Investor Focal Points To Start 2021

Welcome to another trading week!! In appreciation of all of our daily readers of content, we offer the following excerpts from our Weekly Research Report. Our weekly report is extremely detailed and has proven to help guide investors and traders during all types of market conditions with thoughtful insights and analysis, graphs, studies, and historical data/analogues.

Research Report Insight #1

For the week that was, the best performing sectors proved a mixed bag, but largely with a defensive slant. Utilities (XLK) led the way with a 2.43% weekly gain, while Consumer Discretionary (XLY) still managed to carry its momentum into year-end.

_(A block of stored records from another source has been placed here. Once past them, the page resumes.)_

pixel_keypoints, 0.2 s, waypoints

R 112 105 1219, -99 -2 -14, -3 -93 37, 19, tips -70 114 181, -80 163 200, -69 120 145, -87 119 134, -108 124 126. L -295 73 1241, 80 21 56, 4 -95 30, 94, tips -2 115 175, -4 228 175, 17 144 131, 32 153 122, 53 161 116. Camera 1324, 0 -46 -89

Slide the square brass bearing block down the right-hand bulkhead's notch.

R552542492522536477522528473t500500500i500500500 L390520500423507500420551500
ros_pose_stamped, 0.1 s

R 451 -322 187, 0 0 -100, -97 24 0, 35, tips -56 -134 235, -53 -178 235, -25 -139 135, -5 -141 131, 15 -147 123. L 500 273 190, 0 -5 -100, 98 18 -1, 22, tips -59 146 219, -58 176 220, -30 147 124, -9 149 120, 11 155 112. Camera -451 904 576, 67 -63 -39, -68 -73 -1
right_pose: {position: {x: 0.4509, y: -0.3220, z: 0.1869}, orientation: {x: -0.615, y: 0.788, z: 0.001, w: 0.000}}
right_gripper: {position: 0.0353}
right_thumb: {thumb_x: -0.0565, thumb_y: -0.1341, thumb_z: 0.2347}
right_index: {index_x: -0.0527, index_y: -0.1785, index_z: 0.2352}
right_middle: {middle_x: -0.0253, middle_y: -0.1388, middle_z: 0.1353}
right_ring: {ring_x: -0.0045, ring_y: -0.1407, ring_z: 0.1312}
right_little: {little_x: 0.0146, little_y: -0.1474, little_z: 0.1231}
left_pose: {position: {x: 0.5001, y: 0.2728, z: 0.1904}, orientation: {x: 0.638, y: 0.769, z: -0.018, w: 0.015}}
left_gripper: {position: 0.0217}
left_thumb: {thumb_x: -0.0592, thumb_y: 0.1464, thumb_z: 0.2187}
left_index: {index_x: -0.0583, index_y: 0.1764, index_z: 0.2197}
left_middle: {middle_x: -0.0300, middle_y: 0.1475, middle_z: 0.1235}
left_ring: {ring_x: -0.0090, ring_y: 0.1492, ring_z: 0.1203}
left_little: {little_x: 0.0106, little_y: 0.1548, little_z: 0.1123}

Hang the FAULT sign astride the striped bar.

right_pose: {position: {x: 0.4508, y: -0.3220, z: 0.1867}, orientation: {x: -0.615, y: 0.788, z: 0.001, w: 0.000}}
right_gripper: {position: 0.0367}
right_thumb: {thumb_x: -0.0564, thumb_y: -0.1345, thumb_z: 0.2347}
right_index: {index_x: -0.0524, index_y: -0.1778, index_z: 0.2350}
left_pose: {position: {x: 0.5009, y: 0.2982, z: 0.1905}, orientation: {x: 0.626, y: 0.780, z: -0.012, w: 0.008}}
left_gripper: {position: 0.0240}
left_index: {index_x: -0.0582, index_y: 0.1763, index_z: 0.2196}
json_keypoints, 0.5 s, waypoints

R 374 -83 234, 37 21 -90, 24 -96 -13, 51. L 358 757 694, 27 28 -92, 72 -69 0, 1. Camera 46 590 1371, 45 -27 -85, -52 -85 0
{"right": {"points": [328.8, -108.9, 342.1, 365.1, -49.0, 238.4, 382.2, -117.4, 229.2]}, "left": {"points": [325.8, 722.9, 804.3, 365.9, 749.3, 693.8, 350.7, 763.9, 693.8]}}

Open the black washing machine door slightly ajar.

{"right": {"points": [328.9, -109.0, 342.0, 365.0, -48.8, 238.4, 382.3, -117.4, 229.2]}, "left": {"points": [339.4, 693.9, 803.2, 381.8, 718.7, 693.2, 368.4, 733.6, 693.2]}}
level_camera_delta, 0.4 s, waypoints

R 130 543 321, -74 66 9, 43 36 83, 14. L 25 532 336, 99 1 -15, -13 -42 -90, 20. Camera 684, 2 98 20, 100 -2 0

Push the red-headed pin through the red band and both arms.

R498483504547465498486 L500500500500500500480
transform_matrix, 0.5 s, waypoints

In our December 13, 2020, Research Report, I discussed the Utilities sector ETF relative performance, suggesting there may prove some further outperformance when compared to the S&P 500 near-term. Ideally, this isn’t really what we want to happen, but for the sake of identifying some probable market rotations during an increasingly overbought market trend, it’s always useful to maintain appropriate market expectations.

Here is what I offered previously:

“The reality is that Utilities have been relatively weak for quite some time. This past week’s outperformance may have legs near-term, if not into year-end.

The Utilities/S&P 500 ratio is bouncing at 20-year support levels for the second time this year. The long-term relative performance is nothing worthy of admiration, clearly, but if you’re looking for a “rental ETF” this may fit the bill. Remember, everyone hated Energy and Financials, until they didn’t.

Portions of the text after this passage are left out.